I'd never want that because my values are family comes before work. When my values don't add up to my blueprints or reality of what's happening, it sucks. When I look at the things giving me anxiety, I first check in with where I need stronger boundaries.
3. Tell the truth
Where am I not 100 percent honest? Where am I saying, "Fine" when I'm not fine or saying everything's cool when it's totally uncool?
Before I do a breathing exercise for anxiety, I go through these questions, and generally, my answers eliminate whatever threads of anxious contraction I'm holding onto. This is how we get into a better relationship with anxiety.

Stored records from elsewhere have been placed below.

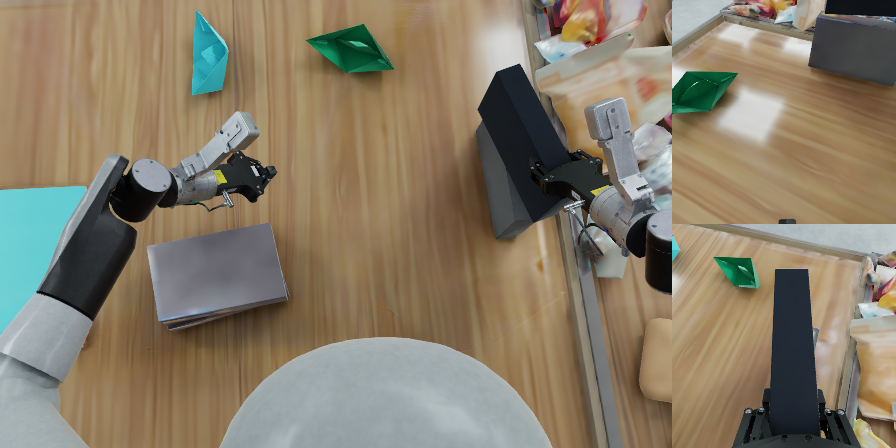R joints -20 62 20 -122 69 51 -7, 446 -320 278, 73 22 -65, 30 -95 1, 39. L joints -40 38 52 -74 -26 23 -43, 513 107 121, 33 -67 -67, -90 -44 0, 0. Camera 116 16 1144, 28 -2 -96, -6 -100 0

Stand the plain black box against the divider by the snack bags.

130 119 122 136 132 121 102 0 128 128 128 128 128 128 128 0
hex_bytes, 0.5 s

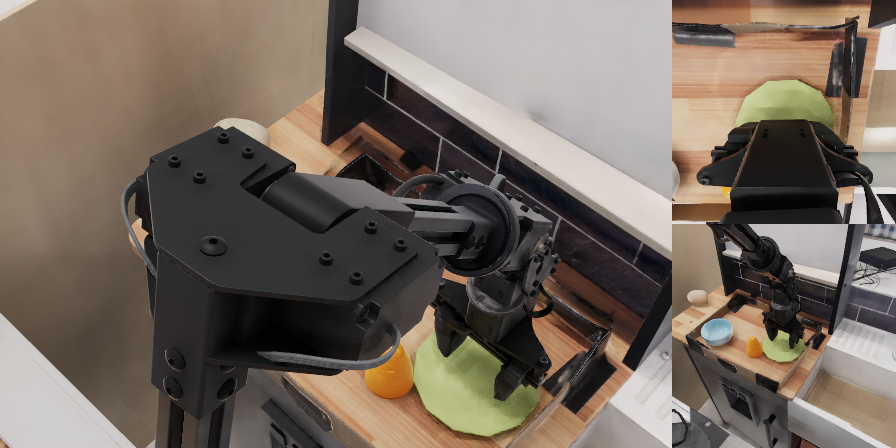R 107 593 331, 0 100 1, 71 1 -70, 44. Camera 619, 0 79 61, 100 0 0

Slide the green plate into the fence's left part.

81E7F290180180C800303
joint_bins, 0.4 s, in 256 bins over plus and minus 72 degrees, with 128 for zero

Rather than anxiety being this annoying thing that comes up, it's like, oh, the anxiety shows us where we're out of alignment. The anxiety shows us where we need more truth. Changing the relationship to the anxiety, rather than it being an inconvenient thing I need to breathe my way out of.

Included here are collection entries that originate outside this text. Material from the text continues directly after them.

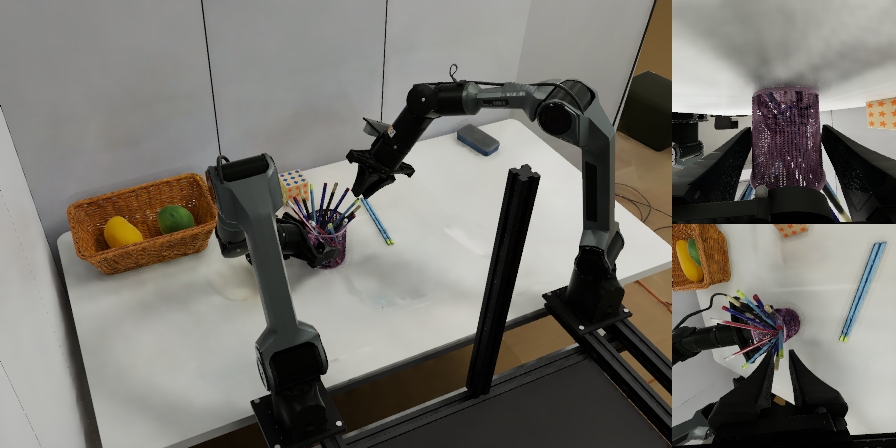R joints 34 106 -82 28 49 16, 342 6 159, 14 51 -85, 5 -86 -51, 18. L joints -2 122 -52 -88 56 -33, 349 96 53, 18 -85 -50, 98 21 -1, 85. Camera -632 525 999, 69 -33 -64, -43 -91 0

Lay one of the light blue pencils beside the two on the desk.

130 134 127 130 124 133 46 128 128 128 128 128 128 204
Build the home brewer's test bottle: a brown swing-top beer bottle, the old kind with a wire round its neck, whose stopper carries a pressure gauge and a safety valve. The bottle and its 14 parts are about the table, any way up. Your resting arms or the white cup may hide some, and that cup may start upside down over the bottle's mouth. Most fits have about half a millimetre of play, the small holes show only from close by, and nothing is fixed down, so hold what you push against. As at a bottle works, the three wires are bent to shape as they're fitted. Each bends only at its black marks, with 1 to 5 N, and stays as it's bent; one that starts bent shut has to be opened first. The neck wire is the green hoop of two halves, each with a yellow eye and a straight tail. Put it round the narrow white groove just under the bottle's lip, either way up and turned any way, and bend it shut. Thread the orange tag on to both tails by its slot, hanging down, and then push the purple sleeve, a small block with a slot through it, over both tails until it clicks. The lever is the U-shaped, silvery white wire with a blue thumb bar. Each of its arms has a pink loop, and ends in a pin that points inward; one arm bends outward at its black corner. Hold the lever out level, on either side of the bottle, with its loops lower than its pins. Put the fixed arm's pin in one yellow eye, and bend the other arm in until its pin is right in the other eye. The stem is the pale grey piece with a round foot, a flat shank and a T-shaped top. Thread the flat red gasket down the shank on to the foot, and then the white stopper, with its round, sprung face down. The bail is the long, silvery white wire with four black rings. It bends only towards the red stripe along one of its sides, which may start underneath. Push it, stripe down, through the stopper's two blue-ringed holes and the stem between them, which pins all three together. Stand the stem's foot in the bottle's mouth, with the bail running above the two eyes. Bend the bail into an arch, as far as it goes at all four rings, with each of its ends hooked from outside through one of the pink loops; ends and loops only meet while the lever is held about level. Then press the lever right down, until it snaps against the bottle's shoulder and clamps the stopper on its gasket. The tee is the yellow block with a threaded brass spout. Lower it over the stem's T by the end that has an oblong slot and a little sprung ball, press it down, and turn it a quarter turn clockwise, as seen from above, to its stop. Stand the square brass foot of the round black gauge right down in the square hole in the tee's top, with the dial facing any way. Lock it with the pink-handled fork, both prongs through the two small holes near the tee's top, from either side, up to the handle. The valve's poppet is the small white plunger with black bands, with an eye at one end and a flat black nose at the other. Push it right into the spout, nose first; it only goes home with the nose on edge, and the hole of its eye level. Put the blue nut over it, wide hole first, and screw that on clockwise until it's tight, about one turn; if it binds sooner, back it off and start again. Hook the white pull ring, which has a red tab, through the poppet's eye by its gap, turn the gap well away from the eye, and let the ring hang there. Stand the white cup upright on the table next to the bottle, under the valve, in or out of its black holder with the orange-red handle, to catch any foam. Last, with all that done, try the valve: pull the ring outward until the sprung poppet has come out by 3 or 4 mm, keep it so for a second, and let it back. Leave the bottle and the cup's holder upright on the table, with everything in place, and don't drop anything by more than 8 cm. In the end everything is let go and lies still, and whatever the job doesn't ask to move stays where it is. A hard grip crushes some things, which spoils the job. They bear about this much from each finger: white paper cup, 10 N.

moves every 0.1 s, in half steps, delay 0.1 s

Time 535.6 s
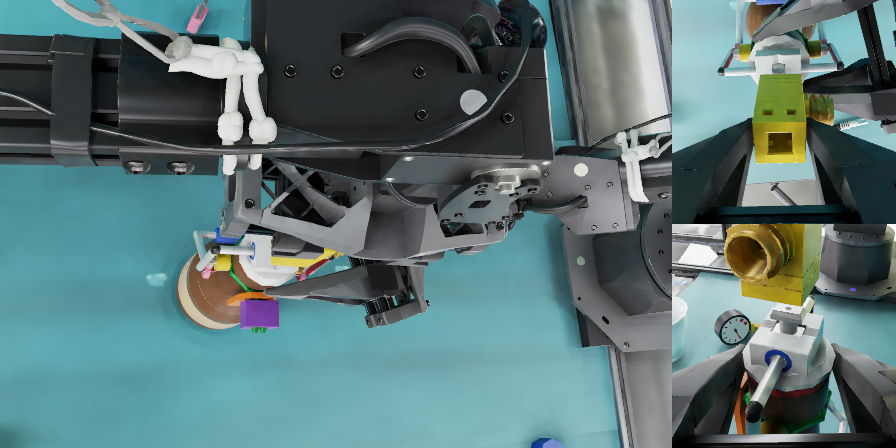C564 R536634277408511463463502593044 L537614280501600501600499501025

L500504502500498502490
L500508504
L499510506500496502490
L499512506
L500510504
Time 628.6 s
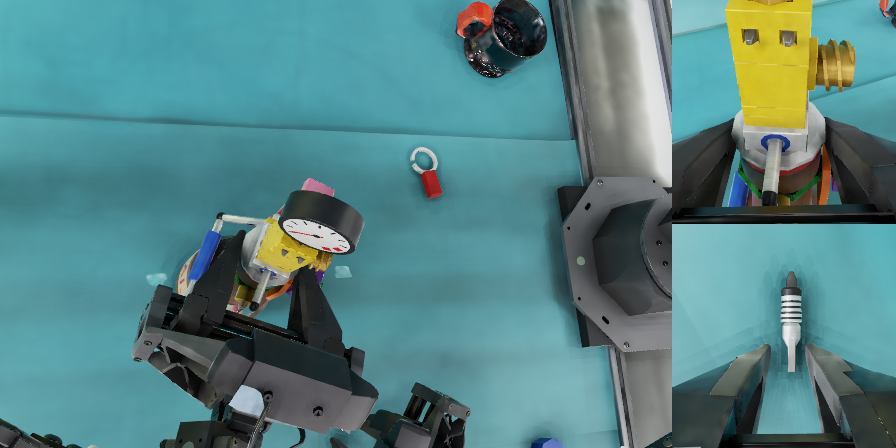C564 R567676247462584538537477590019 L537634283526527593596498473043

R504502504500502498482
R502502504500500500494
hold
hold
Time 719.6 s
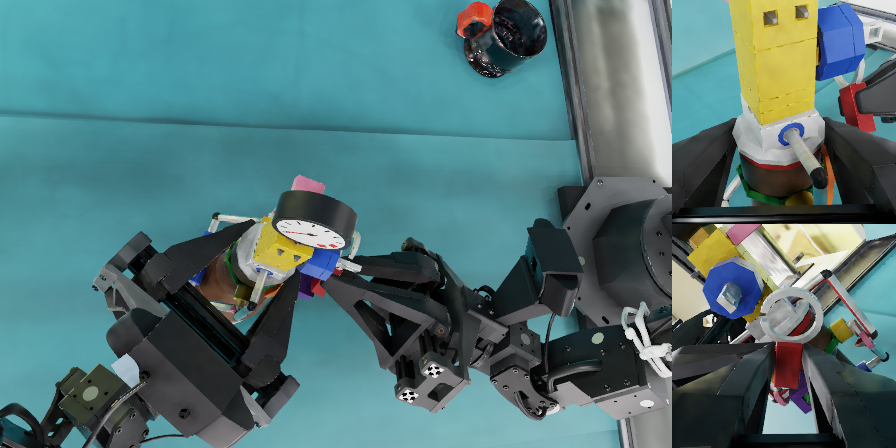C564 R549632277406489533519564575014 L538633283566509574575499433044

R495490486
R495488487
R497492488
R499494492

If you feel anxious, you don't want to go on a breathwork rampage and try to get rid of it. That's not healthy. We need to meet the anxiety with love first. We need to accept it fully. We need to integrate it into our bodies. Then we can use the breath as a tool to support us in dealing with anxiety. Not to get rid of it. What happens is we temporarily don't feel anxious (while we're getting high off our oxygen supply), but as soon as we stop doing breathwork, the anxiety will come back.
If we want to heal the anxiety, we have to feel it and take action on what it’s telling us. Deep breathing is one of the quickest, most effective ways to calm down when you or your clients are anxious.